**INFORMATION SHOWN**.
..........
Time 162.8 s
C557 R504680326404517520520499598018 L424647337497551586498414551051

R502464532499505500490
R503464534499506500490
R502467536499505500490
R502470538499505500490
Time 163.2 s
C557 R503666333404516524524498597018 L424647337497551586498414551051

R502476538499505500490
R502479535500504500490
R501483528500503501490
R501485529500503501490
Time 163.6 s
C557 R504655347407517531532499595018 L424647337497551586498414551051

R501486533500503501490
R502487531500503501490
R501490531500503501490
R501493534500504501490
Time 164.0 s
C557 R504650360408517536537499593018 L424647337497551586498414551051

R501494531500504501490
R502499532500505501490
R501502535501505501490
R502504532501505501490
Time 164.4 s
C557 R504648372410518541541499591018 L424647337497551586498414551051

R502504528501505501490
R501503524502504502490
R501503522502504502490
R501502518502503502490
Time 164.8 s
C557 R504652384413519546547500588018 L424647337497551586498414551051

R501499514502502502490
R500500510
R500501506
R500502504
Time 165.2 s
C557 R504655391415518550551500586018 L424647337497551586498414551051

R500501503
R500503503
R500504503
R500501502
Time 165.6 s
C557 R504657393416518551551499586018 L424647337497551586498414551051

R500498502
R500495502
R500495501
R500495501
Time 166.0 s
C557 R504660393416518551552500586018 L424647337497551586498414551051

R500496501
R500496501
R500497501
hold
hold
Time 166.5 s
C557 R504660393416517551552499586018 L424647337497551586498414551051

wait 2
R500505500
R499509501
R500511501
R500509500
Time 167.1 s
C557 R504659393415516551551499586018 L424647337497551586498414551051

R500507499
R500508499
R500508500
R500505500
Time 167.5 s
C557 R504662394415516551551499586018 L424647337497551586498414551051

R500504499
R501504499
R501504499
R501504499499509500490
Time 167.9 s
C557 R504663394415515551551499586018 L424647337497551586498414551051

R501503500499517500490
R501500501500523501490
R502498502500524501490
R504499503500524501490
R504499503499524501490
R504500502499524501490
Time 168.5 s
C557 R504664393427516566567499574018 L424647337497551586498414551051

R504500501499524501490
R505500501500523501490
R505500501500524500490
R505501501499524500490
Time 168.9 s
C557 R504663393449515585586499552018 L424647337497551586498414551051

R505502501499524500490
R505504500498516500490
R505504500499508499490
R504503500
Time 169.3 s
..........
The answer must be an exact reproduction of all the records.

Time 162.8 s
C557 R504680326404517520520499598018 L424647337497551586498414551051

R502464532499505500490
R503464534499506500490
R502467536499505500490
R502470538499505500490
Time 163.2 s
C557 R503666333404516524524498597018 L424647337497551586498414551051

R502476538499505500490
R502479535500504500490
R501483528500503501490
R501485529500503501490
Time 163.6 s
C557 R504655347407517531532499595018 L424647337497551586498414551051

R501486533500503501490
R502487531500503501490
R501490531500503501490
R501493534500504501490
Time 164.0 s
C557 R504650360408517536537499593018 L424647337497551586498414551051

R501494531500504501490
R502499532500505501490
R501502535501505501490
R502504532501505501490
Time 164.4 s
C557 R504648372410518541541499591018 L424647337497551586498414551051

R502504528501505501490
R501503524502504502490
R501503522502504502490
R501502518502503502490
Time 164.8 s
C557 R504652384413519546547500588018 L424647337497551586498414551051

R501499514502502502490
R500500510
R500501506
R500502504
Time 165.2 s
C557 R504655391415518550551500586018 L424647337497551586498414551051

R500501503
R500503503
R500504503
R500501502
Time 165.6 s
C557 R504657393416518551551499586018 L424647337497551586498414551051

R500498502
R500495502
R500495501
R500495501
Time 166.0 s
C557 R504660393416518551552500586018 L424647337497551586498414551051

R500496501
R500496501
R500497501
hold
hold
Time 166.5 s
C557 R504660393416517551552499586018 L424647337497551586498414551051

wait 2
R500505500
R499509501
R500511501
R500509500
Time 167.1 s
C557 R504659393415516551551499586018 L424647337497551586498414551051

R500507499
R500508499
R500508500
R500505500
Time 167.5 s
C557 R504662394415516551551499586018 L424647337497551586498414551051

R500504499
R501504499
R501504499
R501504499499509500490
Time 167.9 s
C557 R504663394415515551551499586018 L424647337497551586498414551051

R501503500499517500490
R501500501500523501490
R502498502500524501490
R504499503500524501490
R504499503499524501490
R504500502499524501490
Time 168.5 s
C557 R504664393427516566567499574018 L424647337497551586498414551051

R504500501499524501490
R505500501500523501490
R505500501500524500490
R505501501499524500490
Time 168.9 s
C557 R504663393449515585586499552018 L424647337497551586498414551051

R505502501499524500490
R505504500498516500490
R505504500499508499490
R504503500
Time 169.3 s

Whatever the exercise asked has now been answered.